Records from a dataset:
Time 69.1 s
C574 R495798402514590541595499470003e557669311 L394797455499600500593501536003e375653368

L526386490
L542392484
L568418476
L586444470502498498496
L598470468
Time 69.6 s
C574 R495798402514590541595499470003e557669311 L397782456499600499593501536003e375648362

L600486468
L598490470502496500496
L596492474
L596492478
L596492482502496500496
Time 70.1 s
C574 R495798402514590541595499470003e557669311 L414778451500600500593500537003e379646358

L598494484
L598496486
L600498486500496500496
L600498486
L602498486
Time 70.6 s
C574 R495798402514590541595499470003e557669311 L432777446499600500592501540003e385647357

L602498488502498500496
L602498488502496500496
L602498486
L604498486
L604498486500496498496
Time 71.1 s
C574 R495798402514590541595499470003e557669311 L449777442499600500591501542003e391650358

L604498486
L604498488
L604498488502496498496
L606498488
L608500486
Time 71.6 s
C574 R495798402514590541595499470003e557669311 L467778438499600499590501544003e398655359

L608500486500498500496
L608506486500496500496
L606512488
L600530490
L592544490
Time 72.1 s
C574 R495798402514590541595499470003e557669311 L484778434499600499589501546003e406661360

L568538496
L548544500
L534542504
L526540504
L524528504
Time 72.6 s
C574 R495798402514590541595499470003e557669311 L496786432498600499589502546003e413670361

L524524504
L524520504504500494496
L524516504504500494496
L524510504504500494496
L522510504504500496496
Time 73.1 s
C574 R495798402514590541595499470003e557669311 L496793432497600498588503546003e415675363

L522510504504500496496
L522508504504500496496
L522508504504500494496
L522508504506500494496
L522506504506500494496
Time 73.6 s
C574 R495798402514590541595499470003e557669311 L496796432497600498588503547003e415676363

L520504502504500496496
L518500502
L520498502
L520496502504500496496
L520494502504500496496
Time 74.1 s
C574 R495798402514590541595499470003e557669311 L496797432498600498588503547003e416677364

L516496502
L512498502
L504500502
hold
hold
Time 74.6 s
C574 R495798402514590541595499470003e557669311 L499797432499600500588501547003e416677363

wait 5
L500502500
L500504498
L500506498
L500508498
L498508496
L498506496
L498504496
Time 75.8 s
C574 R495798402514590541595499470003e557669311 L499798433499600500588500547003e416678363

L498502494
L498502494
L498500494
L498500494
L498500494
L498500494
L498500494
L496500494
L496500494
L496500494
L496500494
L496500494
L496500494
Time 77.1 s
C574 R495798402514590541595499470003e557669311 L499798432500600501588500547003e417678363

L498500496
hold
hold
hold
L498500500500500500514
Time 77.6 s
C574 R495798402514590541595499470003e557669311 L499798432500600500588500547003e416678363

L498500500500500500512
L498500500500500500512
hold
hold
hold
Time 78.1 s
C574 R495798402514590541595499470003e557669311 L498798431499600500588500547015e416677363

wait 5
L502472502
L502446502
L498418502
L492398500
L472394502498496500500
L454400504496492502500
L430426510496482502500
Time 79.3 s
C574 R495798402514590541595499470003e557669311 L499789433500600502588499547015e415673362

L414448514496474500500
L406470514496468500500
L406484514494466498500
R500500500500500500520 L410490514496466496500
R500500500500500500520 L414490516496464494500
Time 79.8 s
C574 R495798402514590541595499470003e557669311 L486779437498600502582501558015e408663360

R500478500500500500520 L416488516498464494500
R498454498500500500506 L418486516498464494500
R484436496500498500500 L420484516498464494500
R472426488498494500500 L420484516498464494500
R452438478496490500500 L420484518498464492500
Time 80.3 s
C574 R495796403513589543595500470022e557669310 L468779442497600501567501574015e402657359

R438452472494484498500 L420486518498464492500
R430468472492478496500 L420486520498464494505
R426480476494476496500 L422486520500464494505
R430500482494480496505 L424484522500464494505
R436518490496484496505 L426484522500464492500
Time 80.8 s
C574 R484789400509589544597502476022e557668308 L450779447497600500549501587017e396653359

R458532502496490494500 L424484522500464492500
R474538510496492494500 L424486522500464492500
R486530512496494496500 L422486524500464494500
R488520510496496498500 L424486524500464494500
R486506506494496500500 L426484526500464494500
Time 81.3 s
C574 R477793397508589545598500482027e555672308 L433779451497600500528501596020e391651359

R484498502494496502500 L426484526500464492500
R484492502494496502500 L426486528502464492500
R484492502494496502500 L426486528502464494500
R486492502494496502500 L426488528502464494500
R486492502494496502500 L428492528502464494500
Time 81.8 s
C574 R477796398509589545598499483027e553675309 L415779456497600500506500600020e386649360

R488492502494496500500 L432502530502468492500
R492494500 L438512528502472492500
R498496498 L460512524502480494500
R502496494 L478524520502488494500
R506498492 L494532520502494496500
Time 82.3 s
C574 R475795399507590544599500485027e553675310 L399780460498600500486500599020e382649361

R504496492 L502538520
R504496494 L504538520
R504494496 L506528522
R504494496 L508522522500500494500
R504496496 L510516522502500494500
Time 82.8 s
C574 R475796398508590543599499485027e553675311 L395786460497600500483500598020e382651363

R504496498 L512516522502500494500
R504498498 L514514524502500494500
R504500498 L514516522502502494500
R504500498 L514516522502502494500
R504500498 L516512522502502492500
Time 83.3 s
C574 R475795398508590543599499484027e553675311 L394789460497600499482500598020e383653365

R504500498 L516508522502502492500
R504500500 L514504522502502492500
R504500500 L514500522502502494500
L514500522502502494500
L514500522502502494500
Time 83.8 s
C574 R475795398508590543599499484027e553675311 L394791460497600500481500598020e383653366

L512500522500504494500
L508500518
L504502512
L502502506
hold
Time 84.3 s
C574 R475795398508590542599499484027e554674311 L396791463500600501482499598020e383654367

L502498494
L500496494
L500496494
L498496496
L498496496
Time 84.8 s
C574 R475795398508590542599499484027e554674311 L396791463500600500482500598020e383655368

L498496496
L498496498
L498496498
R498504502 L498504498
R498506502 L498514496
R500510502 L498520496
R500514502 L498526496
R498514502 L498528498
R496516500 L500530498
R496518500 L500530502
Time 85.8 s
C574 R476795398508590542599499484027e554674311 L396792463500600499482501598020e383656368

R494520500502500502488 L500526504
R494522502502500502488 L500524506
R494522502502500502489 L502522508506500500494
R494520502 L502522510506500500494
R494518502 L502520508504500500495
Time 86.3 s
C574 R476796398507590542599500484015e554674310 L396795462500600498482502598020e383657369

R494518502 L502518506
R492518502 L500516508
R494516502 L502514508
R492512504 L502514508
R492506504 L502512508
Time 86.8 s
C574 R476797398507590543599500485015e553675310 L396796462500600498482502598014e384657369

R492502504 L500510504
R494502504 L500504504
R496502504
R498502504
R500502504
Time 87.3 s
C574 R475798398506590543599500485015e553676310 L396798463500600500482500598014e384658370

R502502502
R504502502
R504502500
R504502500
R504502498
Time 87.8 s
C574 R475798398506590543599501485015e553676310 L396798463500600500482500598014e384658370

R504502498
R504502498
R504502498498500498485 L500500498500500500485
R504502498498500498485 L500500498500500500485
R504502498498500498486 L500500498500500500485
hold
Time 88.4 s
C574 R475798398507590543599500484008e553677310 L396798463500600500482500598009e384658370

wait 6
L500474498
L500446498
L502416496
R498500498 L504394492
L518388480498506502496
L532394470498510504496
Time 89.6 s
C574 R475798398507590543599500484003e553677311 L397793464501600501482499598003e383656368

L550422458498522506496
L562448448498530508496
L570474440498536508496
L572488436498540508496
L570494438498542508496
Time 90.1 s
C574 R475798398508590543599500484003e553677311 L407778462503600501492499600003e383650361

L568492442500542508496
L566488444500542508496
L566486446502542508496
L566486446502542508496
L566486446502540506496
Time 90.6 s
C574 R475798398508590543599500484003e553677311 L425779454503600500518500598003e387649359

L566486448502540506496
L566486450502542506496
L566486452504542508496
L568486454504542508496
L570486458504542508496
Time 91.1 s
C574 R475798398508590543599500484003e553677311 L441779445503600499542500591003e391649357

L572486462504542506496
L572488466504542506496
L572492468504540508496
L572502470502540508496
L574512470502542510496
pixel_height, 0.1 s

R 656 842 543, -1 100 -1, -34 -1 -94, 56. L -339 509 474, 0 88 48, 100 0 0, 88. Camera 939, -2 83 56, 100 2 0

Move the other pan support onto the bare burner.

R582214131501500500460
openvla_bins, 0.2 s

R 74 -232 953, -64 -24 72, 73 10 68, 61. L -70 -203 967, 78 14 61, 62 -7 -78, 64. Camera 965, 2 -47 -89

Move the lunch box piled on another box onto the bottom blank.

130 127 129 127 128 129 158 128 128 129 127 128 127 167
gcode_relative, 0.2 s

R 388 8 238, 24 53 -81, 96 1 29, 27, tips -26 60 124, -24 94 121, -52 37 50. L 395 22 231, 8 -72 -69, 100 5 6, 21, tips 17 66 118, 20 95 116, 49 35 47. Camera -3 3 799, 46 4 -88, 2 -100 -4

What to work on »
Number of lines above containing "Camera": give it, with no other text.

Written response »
3